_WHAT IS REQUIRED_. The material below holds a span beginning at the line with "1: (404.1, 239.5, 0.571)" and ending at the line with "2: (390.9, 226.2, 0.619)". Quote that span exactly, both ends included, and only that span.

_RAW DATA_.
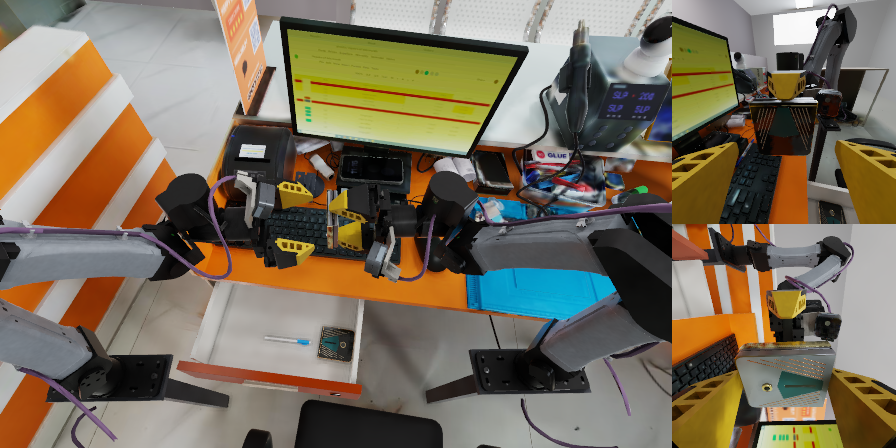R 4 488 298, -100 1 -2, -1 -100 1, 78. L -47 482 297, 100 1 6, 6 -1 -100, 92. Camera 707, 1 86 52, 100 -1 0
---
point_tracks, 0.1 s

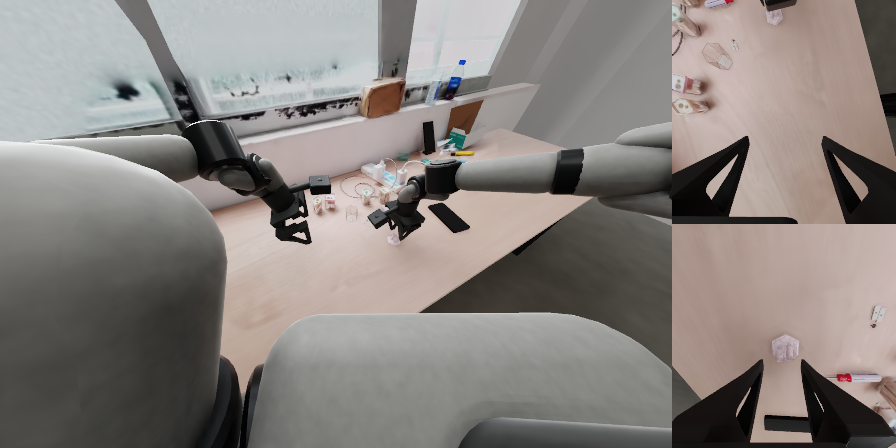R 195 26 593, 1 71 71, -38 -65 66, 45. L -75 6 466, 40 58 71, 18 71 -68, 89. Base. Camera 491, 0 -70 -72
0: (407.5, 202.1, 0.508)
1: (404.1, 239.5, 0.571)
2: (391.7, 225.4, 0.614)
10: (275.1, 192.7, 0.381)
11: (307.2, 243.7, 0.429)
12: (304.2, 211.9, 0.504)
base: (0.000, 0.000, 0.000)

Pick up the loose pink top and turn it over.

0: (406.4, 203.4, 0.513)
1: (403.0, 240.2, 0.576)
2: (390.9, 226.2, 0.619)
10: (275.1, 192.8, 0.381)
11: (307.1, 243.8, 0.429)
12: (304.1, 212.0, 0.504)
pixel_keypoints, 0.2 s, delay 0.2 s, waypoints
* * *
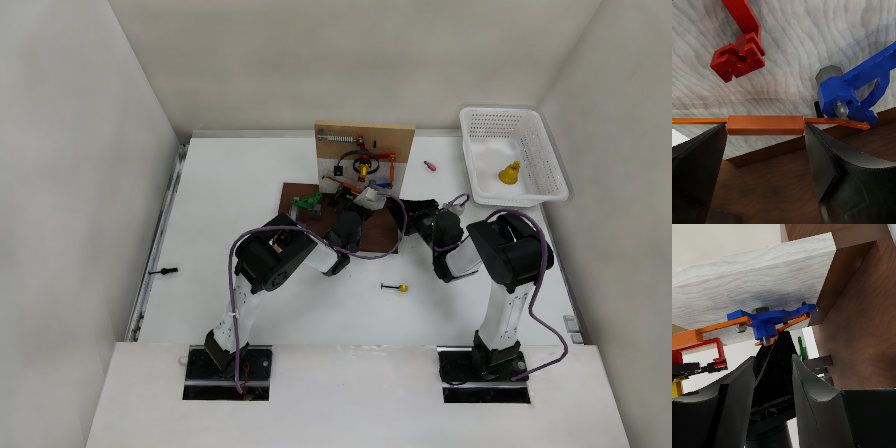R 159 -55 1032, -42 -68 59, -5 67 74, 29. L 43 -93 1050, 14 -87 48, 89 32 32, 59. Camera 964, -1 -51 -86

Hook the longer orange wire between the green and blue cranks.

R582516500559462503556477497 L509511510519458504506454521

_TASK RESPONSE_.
1: (404.1, 239.5, 0.571)
2: (391.7, 225.4, 0.614)
10: (275.1, 192.7, 0.381)
11: (307.2, 243.7, 0.429)
12: (304.2, 211.9, 0.504)
base: (0.000, 0.000, 0.000)

Pick up the loose pink top and turn it over.

0: (406.4, 203.4, 0.513)
1: (403.0, 240.2, 0.576)
2: (390.9, 226.2, 0.619)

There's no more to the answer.